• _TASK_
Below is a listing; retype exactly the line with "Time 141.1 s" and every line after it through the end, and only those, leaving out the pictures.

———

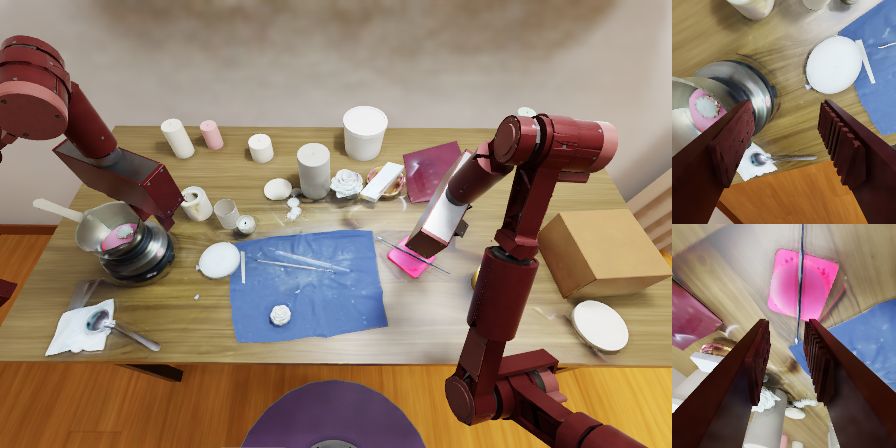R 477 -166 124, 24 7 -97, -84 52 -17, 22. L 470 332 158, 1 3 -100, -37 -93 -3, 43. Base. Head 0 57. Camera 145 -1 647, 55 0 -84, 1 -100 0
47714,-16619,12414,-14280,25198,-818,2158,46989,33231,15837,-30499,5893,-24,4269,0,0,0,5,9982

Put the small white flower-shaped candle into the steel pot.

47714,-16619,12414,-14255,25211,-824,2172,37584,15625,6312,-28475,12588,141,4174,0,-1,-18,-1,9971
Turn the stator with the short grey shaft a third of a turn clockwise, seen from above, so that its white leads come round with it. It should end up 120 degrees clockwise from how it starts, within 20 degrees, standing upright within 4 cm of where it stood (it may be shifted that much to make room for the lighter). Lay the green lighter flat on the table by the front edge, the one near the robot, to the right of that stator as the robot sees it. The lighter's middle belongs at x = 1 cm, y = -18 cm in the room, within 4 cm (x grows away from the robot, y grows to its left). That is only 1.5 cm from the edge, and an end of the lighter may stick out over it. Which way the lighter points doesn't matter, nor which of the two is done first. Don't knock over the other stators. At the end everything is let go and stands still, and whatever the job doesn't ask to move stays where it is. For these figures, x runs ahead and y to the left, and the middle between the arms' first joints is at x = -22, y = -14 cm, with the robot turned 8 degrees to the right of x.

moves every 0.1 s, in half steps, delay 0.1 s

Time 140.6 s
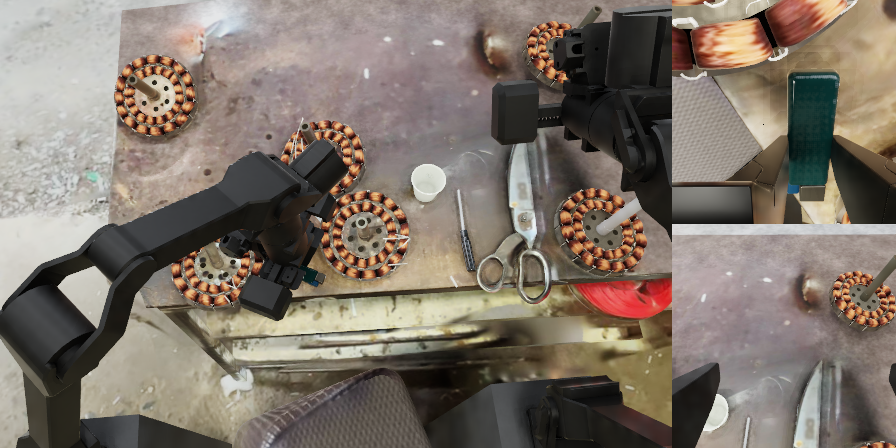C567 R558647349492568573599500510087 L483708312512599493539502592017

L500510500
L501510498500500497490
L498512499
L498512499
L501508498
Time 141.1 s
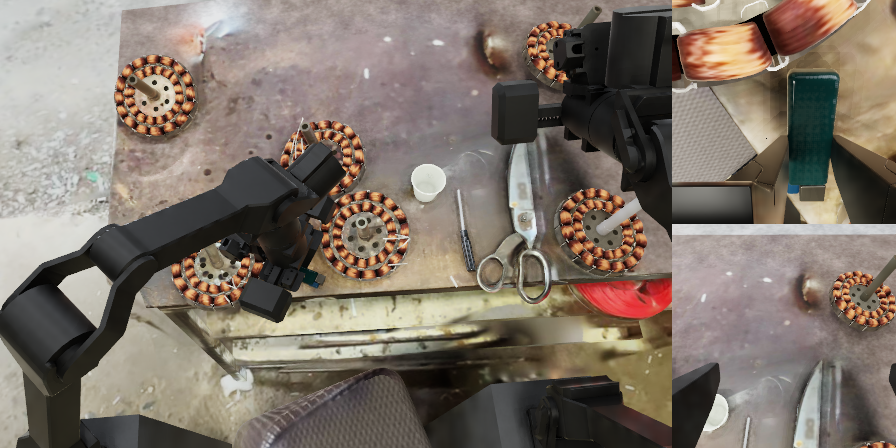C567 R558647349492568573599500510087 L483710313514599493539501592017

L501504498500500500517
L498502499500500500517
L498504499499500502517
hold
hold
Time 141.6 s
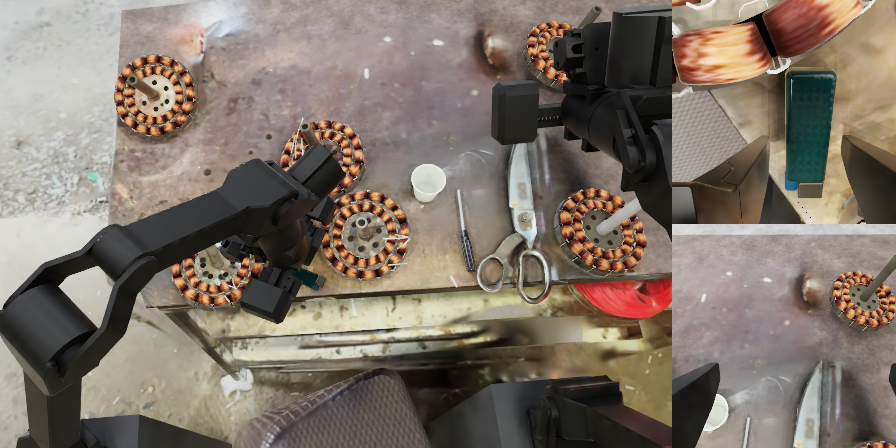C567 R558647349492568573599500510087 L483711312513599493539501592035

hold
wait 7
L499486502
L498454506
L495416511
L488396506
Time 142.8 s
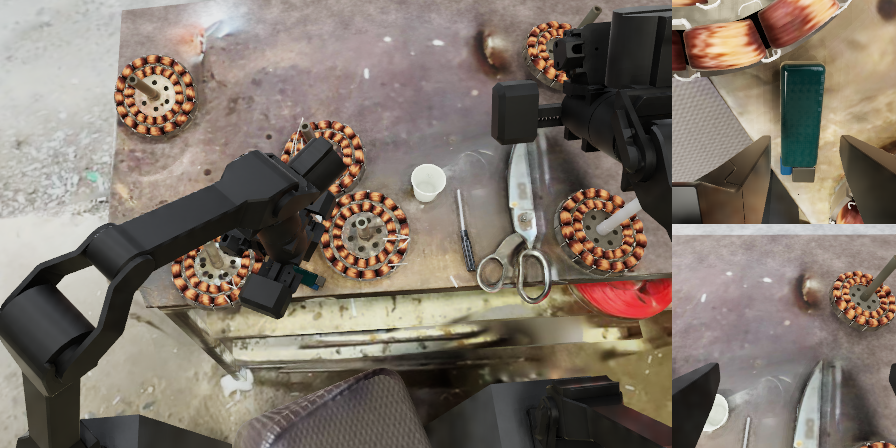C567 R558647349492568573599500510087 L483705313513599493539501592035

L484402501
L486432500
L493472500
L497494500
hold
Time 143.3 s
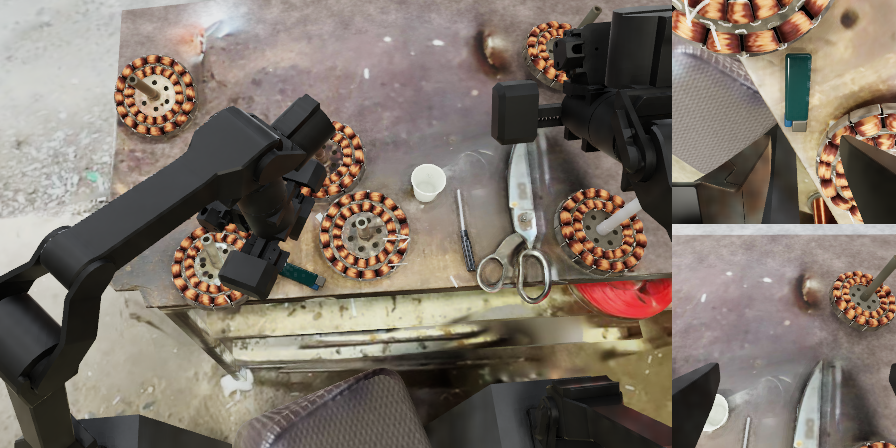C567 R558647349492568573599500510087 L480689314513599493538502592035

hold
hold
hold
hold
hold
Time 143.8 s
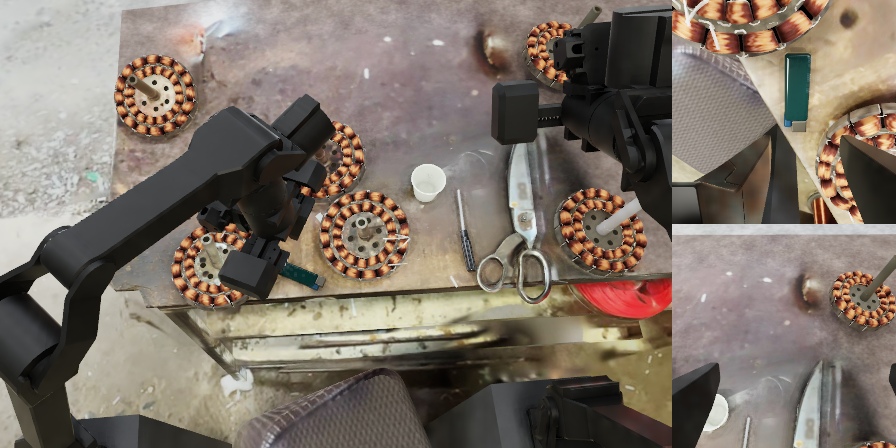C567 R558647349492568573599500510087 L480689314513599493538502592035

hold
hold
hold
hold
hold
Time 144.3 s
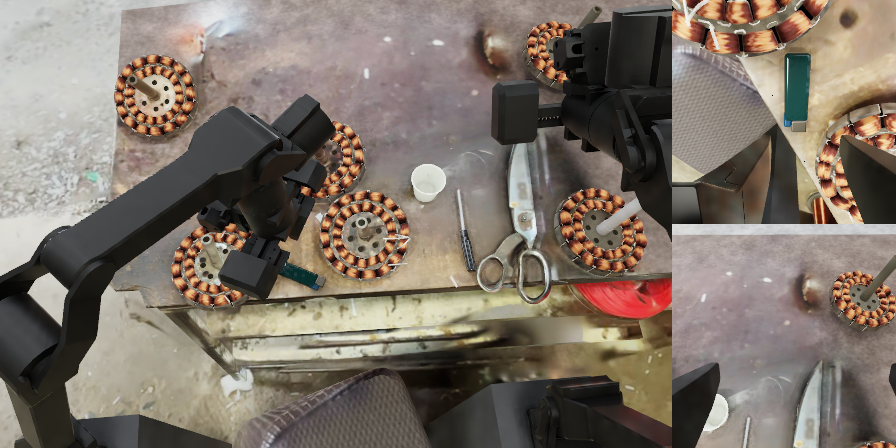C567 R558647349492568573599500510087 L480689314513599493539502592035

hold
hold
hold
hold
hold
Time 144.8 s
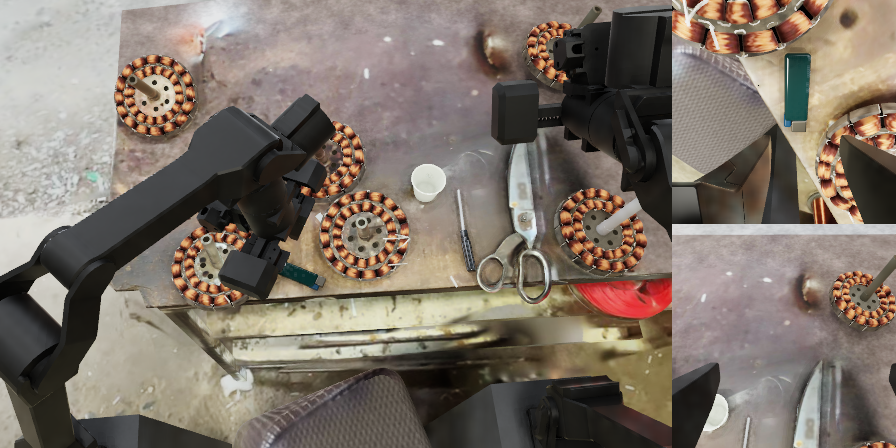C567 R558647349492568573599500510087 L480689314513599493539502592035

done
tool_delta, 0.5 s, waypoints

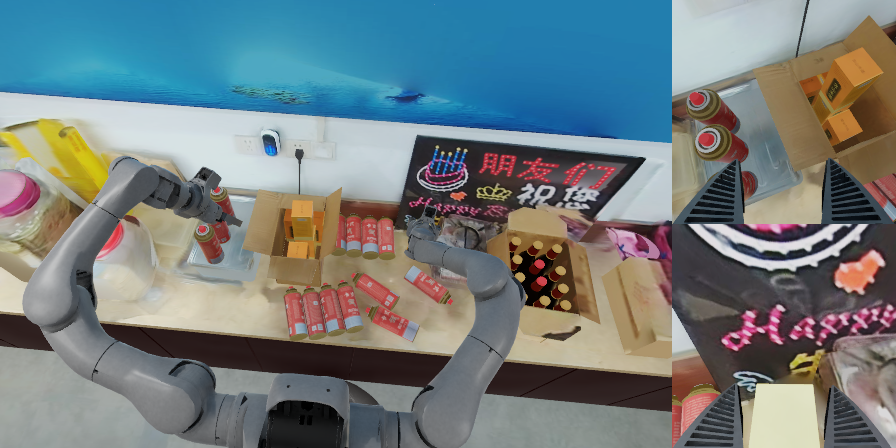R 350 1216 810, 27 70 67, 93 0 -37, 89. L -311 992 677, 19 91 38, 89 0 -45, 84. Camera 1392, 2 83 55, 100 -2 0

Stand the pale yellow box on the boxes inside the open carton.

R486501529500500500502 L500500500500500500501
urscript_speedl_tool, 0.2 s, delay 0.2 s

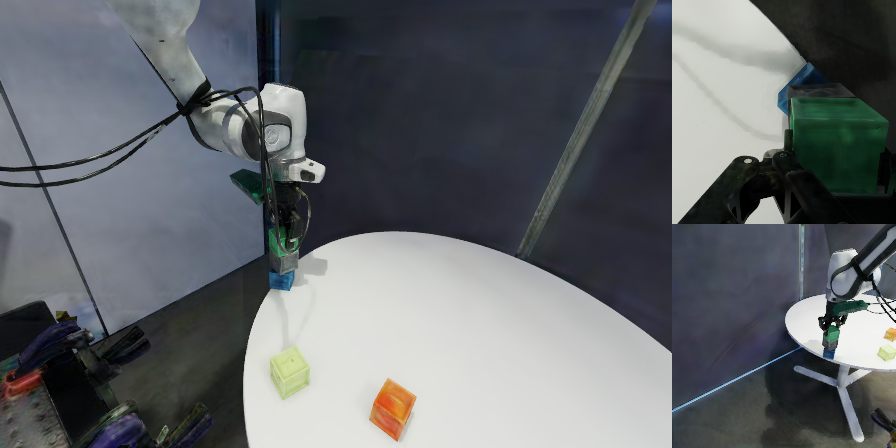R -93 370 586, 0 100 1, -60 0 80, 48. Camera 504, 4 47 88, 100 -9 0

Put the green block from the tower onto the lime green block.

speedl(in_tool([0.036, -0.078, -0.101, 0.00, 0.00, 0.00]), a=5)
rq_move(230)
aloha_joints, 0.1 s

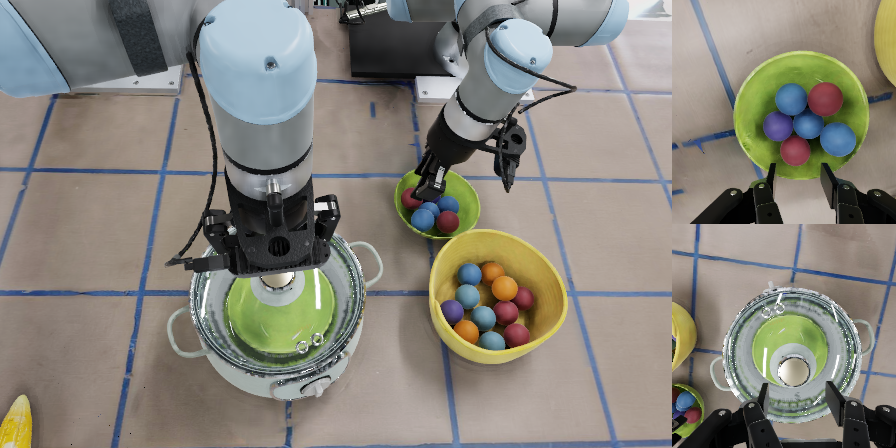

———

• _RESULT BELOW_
Time 141.1 s
C567 R558647349492568573599500510087 L483710313514599493539501592017

L501504498500500500517
L498502499500500500517
L498504499499500502517
hold
hold
Time 141.6 s
C567 R558647349492568573599500510087 L483711312513599493539501592035

hold
wait 7
L499486502
L498454506
L495416511
L488396506
Time 142.8 s
C567 R558647349492568573599500510087 L483705313513599493539501592035

L484402501
L486432500
L493472500
L497494500
hold
Time 143.3 s
C567 R558647349492568573599500510087 L480689314513599493538502592035

hold
hold
hold
hold
hold
Time 143.8 s
C567 R558647349492568573599500510087 L480689314513599493538502592035

hold
hold
hold
hold
hold
Time 144.3 s
C567 R558647349492568573599500510087 L480689314513599493539502592035

hold
hold
hold
hold
hold
Time 144.8 s
C567 R558647349492568573599500510087 L480689314513599493539502592035

done
tool_delta, 0.5 s, waypoints

R 350 1216 810, 27 70 67, 93 0 -37, 89. L -311 992 677, 19 91 38, 89 0 -45, 84. Camera 1392, 2 83 55, 100 -2 0

Stand the pale yellow box on the boxes inside the open carton.

R486501529500500500502 L500500500500500500501
urscript_speedl_tool, 0.2 s, delay 0.2 s

R -93 370 586, 0 100 1, -60 0 80, 48. Camera 504, 4 47 88, 100 -9 0

Put the green block from the tower onto the lime green block.

speedl(in_tool([0.036, -0.078, -0.101, 0.00, 0.00, 0.00]), a=5)
rq_move(230)
aloha_joints, 0.1 s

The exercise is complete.